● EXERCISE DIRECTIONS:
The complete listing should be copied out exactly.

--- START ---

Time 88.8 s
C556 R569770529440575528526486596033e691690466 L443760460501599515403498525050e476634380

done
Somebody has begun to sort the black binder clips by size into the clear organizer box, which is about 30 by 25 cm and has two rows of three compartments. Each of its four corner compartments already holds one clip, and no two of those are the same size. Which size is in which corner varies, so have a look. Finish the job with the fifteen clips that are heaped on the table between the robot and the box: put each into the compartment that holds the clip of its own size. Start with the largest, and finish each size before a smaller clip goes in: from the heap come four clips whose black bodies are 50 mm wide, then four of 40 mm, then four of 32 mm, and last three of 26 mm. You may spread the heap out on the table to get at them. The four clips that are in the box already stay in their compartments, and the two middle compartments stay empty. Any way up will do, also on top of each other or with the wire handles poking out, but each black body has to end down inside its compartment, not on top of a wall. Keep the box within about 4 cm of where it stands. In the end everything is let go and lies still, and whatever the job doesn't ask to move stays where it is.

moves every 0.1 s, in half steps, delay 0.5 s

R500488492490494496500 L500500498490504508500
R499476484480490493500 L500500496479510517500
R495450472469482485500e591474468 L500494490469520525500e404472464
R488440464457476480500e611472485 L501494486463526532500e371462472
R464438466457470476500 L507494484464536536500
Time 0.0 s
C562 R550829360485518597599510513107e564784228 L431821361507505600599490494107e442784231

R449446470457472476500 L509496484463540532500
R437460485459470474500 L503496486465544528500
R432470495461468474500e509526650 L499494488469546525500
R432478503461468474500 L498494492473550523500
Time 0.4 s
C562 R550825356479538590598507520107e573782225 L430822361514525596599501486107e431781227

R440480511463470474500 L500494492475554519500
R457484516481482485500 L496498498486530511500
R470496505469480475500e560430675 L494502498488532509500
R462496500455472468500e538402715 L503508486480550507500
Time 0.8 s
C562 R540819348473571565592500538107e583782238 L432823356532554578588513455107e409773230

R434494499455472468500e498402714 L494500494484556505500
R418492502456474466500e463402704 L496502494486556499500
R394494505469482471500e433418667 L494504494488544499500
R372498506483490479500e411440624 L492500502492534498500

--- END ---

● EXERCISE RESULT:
Time 88.8 s
C556 R569770529440575528526486596033e691690466 L443760460501599515403498525050e476634380

done
Somebody has begun to sort the black binder clips by size into the clear organizer box, which is about 30 by 25 cm and has two rows of three compartments. Each of its four corner compartments already holds one clip, and no two of those are the same size. Which size is in which corner varies, so have a look. Finish the job with the fifteen clips that are heaped on the table between the robot and the box: put each into the compartment that holds the clip of its own size. Start with the largest, and finish each size before a smaller clip goes in: from the heap come four clips whose black bodies are 50 mm wide, then four of 40 mm, then four of 32 mm, and last three of 26 mm. You may spread the heap out on the table to get at them. The four clips that are in the box already stay in their compartments, and the two middle compartments stay empty. Any way up will do, also on top of each other or with the wire handles poking out, but each black body has to end down inside its compartment, not on top of a wall. Keep the box within about 4 cm of where it stands. In the end everything is let go and lies still, and whatever the job doesn't ask to move stays where it is.

moves every 0.1 s, in half steps, delay 0.5 s

R500488492490494496500 L500500498490504508500
R499476484480490493500 L500500496479510517500
R495450472469482485500e591474468 L500494490469520525500e404472464
R488440464457476480500e611472485 L501494486463526532500e371462472
R464438466457470476500 L507494484464536536500
Time 0.0 s
C562 R550829360485518597599510513107e564784228 L431821361507505600599490494107e442784231

R449446470457472476500 L509496484463540532500
R437460485459470474500 L503496486465544528500
R432470495461468474500e509526650 L499494488469546525500
R432478503461468474500 L498494492473550523500
Time 0.4 s
C562 R550825356479538590598507520107e573782225 L430822361514525596599501486107e431781227

R440480511463470474500 L500494492475554519500
R457484516481482485500 L496498498486530511500
R470496505469480475500e560430675 L494502498488532509500
R462496500455472468500e538402715 L503508486480550507500
Time 0.8 s
C562 R540819348473571565592500538107e583782238 L432823356532554578588513455107e409773230

R434494499455472468500e498402714 L494500494484556505500
R418492502456474466500e463402704 L496502494486556499500
R394494505469482471500e433418667 L494504494488544499500
R372498506483490479500e411440624 L492500502492534498500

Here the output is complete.